The Wall Street Journal reported today that Nintendo has begun shipping out developer kits for its upcoming mystery console, codenamed the NX. Dev kits are what allow developers to start making games for a product, so this means that at the very least, third-party titles for the NX may be starting production very soon. It’s still pretty unclear what this actually tells us about Nintendo’s upcoming console, so get ready for speculation!
According to the article, “People familiar with the development plans said Nintendo would likely include both a console and at least one mobile unit that could either be used in conjunction with the console or taken on the road for separate use. They also said Nintendo would aim to put industry-leading chips in the NX devices, after criticism that the Wii U’s capabilities didn’t match those of competitors.”
Considering that nobody is named or quoted directly, feel free to consider this a rumor (albeit from a credible publication).
If you track the history of Nintendo consoles, you can try to piece together a timeline. Nintendo announced “Project Café” (what would later become the Wii U) in April 2011 and unveiled the actual console just two months later at E3 (June 2011). The Wii U hit shelves in November 2012 (19 months after the initial announcement).
The NX was first announced in March, so we’ve already had seven whole months to sit and speculate about it while Nintendo has remained completely mum. If you use the timeline of the Wii U as a template, then the NX is absolutely a candidate for a holiday 2016 release. That’s also what the Wall Street Journal is speculating in their piece.
That said, the gap between Nintendo consoles is usually a little wider than four years. So, reminder: We don’t really know anything.
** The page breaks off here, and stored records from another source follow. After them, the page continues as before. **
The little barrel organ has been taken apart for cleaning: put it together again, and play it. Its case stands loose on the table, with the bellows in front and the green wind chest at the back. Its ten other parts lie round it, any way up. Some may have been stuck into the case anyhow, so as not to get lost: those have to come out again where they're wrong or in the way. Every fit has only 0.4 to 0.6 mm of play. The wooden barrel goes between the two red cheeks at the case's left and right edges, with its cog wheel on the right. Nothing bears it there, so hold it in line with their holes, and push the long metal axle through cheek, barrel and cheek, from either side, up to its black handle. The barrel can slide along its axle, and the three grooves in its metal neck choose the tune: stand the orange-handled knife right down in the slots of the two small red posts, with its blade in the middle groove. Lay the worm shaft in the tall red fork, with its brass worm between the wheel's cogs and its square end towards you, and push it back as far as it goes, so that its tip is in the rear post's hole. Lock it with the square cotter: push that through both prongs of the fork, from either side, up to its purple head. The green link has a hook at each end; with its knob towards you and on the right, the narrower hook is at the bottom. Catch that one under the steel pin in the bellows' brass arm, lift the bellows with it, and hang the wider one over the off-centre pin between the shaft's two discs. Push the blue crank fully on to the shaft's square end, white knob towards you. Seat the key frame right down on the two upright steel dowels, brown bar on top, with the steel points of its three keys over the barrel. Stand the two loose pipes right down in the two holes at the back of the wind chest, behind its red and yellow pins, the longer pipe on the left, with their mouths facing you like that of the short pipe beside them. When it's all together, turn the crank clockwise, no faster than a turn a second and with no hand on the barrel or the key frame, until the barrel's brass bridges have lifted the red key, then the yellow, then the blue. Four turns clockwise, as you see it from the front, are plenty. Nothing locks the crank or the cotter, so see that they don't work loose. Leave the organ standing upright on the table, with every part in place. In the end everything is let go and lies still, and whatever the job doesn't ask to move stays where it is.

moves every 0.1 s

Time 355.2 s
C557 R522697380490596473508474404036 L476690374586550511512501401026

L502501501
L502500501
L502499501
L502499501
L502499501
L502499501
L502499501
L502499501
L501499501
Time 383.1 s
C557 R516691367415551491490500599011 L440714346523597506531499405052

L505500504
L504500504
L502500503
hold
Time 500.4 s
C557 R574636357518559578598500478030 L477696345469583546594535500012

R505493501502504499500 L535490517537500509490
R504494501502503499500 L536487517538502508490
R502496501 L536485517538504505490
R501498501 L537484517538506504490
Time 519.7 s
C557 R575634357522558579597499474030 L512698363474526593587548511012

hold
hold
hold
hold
On the same day that the NX was announced, Nintendo also announced a partnership with mobile game company DeNA, leading many to believe that the NX will have heavy mobile integration. There’s also the question of these two patents (one for a second screen device and one for a console with no optical disc drive) filed by Nintendo earlier in the year, though of course tech companies will often file patents for products that never wind up being developed.
Basically, we won’t know anything solid until next year, when Nintendo has promised to finally start talking about the NX. In the meantime, I still don’t believe that the Wii U is a bad investment, especially if you don’t own a Wii or other older Nintendo consoles, because of the access it gives you to older games through the Virtual Console. But…you might want to wait for it to go on sale.